13. In newly redesignated § 284.10, paragraph (c)(6) is removed.End Amendment Part Start Amendment Part
14. In newly redesignated § 284.12, paragraphs (c)(1)(ii) and (c)(2)(iii) through (v) are added to read as follows:End Amendment Part
(c) * * *
(1) * * *
(ii) Capacity release nominations. Pipelines must permit shippers acquiring released capacity to submit a nomination at the earliest available nomination opportunity after the acquisition of capacity. If the pipeline requires the replacement shipper to enter into a contract, the contract must be issued within one hour after the pipeline has been notified of the release, but the requirement for contracting must not inhibit the ability of the replacement shipper to submit a nomination at the earliest available nomination opportunity.
(2) * * *
(iii) Imbalance management. A pipeline must provide, to the extent operationally practicable, parking and lending or other services that facilitate the ability of its shippers to manage transportation imbalances. A pipeline also must provide its shippers the opportunity to obtain similar imbalance management services from other providers and shall provide those shippers using other providers access to transportation and other pipeline services without undue discrimination or preference.

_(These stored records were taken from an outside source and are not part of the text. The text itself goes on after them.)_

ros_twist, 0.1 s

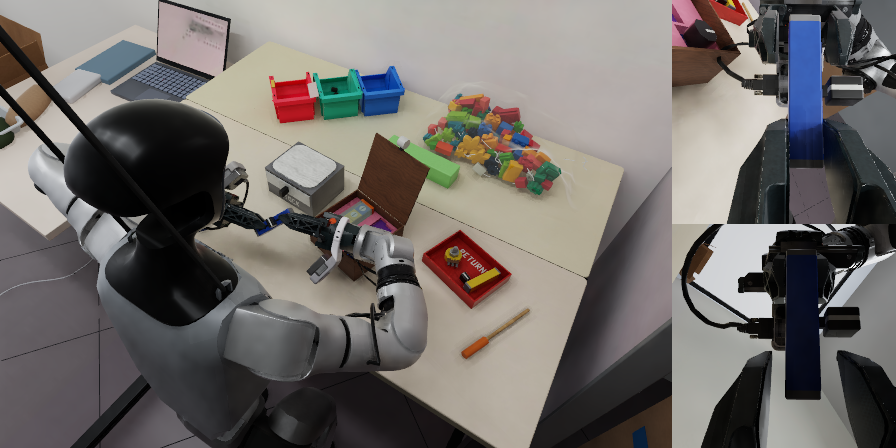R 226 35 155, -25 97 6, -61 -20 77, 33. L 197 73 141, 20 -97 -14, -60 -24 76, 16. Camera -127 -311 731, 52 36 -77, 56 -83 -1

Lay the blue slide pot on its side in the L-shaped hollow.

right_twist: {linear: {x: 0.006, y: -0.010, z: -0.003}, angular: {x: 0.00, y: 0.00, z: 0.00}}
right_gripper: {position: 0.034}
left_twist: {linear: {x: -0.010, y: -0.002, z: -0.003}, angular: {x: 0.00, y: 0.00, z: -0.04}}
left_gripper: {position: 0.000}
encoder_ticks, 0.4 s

(iv) Operational flow orders. A pipeline must take all reasonable actions to minimize the issuance and adverse impacts of operational flow orders (OFOs) or other measures taken to respond to adverse operational events on its system. A pipeline must set forth Start Printed Page 10221in its tariff clear standards for when such measures will begin and end and must provide timely information that will enable shippers to minimize the adverse impacts of these measures.

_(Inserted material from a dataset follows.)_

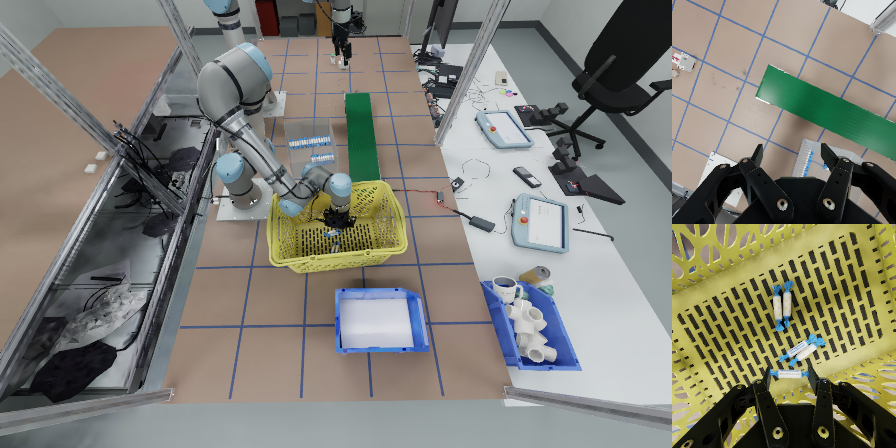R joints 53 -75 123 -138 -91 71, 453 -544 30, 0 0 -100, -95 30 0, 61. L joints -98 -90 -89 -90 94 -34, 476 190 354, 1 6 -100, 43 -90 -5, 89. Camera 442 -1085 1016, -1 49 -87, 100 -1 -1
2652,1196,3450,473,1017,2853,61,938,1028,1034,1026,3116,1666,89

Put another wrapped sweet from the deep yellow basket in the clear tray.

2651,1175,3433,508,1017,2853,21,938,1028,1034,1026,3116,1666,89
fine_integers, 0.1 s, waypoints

(v) Penalties. A pipeline may include in its tariff transportation penalties only to the extent necessary to prevent the impairment of reliable service. Pipelines may not retain net penalty revenues, but must credit them to shippers in a manner to be prescribed in the pipeline's tariff. A pipeline must provide to shippers, on a timely basis, as much information as possible about the imbalance and overrun status of each shipper and the imbalance of the pipeline's system.
15. Part 284 is amended by adding § 284.13 to read as follows:End Amendment Part
An interstate pipeline that provides transportation service under subparts B or G of this part must comply with the following reporting requirements.

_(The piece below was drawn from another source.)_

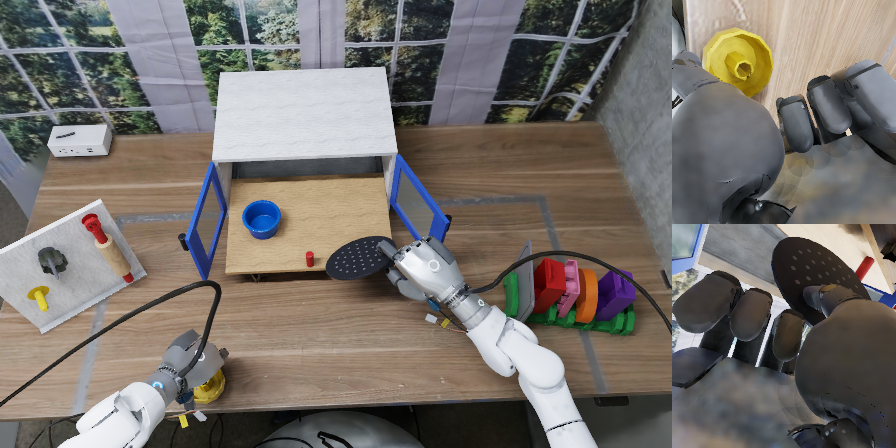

(a) Cross references. The pipeline must comply with the requirements in Part 161, Part 250, and Part 260 of this chapter, where applicable.
(b) Reports on firm and interruptible services. An interstate pipeline must post the following information on its Internet web site, and provide the information in downloadable file formats, in conformity with § 284.12 of this part, and must maintain access to that information for a period not less than 90 days from the date of posting.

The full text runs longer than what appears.